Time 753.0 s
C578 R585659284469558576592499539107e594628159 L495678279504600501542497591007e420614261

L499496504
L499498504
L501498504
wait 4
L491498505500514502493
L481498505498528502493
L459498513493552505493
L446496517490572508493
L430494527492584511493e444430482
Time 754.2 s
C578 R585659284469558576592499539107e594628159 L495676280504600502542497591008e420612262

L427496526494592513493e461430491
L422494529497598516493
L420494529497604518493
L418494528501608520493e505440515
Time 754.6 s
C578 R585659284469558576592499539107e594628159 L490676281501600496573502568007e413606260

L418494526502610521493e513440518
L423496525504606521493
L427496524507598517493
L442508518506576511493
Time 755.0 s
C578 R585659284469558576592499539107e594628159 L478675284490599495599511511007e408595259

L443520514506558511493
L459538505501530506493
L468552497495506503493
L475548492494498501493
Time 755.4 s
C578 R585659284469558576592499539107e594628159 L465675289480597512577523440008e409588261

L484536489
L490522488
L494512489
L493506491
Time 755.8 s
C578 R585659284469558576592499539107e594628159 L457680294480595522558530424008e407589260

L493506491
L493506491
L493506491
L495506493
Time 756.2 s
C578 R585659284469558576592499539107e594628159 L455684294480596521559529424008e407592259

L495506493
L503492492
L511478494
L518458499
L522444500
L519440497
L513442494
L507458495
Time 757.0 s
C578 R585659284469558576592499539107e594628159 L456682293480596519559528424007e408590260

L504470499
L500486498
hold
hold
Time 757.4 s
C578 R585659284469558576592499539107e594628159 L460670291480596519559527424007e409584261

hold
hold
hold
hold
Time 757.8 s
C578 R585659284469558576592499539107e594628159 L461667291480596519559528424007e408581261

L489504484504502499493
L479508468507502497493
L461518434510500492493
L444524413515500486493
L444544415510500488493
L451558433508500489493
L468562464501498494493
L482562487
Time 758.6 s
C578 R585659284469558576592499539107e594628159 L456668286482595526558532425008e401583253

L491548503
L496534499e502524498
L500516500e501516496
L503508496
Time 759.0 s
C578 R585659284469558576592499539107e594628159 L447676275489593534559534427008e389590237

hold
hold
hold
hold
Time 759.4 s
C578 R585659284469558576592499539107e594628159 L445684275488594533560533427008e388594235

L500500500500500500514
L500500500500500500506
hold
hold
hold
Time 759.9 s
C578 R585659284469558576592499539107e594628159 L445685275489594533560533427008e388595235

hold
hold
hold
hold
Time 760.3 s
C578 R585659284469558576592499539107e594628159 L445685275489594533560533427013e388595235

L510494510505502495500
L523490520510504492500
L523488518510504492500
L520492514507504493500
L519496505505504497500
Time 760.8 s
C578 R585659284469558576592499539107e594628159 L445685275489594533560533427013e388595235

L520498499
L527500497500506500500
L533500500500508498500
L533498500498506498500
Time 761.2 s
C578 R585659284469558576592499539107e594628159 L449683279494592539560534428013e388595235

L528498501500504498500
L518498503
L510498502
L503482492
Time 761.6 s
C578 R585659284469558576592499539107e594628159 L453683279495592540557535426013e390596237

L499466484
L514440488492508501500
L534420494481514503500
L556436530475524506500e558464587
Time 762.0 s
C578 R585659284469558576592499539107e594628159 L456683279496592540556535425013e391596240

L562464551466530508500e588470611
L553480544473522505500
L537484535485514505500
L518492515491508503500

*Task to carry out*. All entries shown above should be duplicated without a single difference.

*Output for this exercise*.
Time 753.0 s
C578 R585659284469558576592499539107e594628159 L495678279504600501542497591007e420614261

L499496504
L499498504
L501498504
wait 4
L491498505500514502493
L481498505498528502493
L459498513493552505493
L446496517490572508493
L430494527492584511493e444430482
Time 754.2 s
C578 R585659284469558576592499539107e594628159 L495676280504600502542497591008e420612262

L427496526494592513493e461430491
L422494529497598516493
L420494529497604518493
L418494528501608520493e505440515
Time 754.6 s
C578 R585659284469558576592499539107e594628159 L490676281501600496573502568007e413606260

L418494526502610521493e513440518
L423496525504606521493
L427496524507598517493
L442508518506576511493
Time 755.0 s
C578 R585659284469558576592499539107e594628159 L478675284490599495599511511007e408595259

L443520514506558511493
L459538505501530506493
L468552497495506503493
L475548492494498501493
Time 755.4 s
C578 R585659284469558576592499539107e594628159 L465675289480597512577523440008e409588261

L484536489
L490522488
L494512489
L493506491
Time 755.8 s
C578 R585659284469558576592499539107e594628159 L457680294480595522558530424008e407589260

L493506491
L493506491
L493506491
L495506493
Time 756.2 s
C578 R585659284469558576592499539107e594628159 L455684294480596521559529424008e407592259

L495506493
L503492492
L511478494
L518458499
L522444500
L519440497
L513442494
L507458495
Time 757.0 s
C578 R585659284469558576592499539107e594628159 L456682293480596519559528424007e408590260

L504470499
L500486498
hold
hold
Time 757.4 s
C578 R585659284469558576592499539107e594628159 L460670291480596519559527424007e409584261

hold
hold
hold
hold
Time 757.8 s
C578 R585659284469558576592499539107e594628159 L461667291480596519559528424007e408581261

L489504484504502499493
L479508468507502497493
L461518434510500492493
L444524413515500486493
L444544415510500488493
L451558433508500489493
L468562464501498494493
L482562487
Time 758.6 s
C578 R585659284469558576592499539107e594628159 L456668286482595526558532425008e401583253

L491548503
L496534499e502524498
L500516500e501516496
L503508496
Time 759.0 s
C578 R585659284469558576592499539107e594628159 L447676275489593534559534427008e389590237

hold
hold
hold
hold
Time 759.4 s
C578 R585659284469558576592499539107e594628159 L445684275488594533560533427008e388594235

L500500500500500500514
L500500500500500500506
hold
hold
hold
Time 759.9 s
C578 R585659284469558576592499539107e594628159 L445685275489594533560533427008e388595235

hold
hold
hold
hold
Time 760.3 s
C578 R585659284469558576592499539107e594628159 L445685275489594533560533427013e388595235

L510494510505502495500
L523490520510504492500
L523488518510504492500
L520492514507504493500
L519496505505504497500
Time 760.8 s
C578 R585659284469558576592499539107e594628159 L445685275489594533560533427013e388595235

L520498499
L527500497500506500500
L533500500500508498500
L533498500498506498500
Time 761.2 s
C578 R585659284469558576592499539107e594628159 L449683279494592539560534428013e388595235

L528498501500504498500
L518498503
L510498502
L503482492
Time 761.6 s
C578 R585659284469558576592499539107e594628159 L453683279495592540557535426013e390596237

L499466484
L514440488492508501500
L534420494481514503500
L556436530475524506500e558464587
Time 762.0 s
C578 R585659284469558576592499539107e594628159 L456683279496592540556535425013e391596240

L562464551466530508500e588470611
L553480544473522505500
L537484535485514505500
L518492515491508503500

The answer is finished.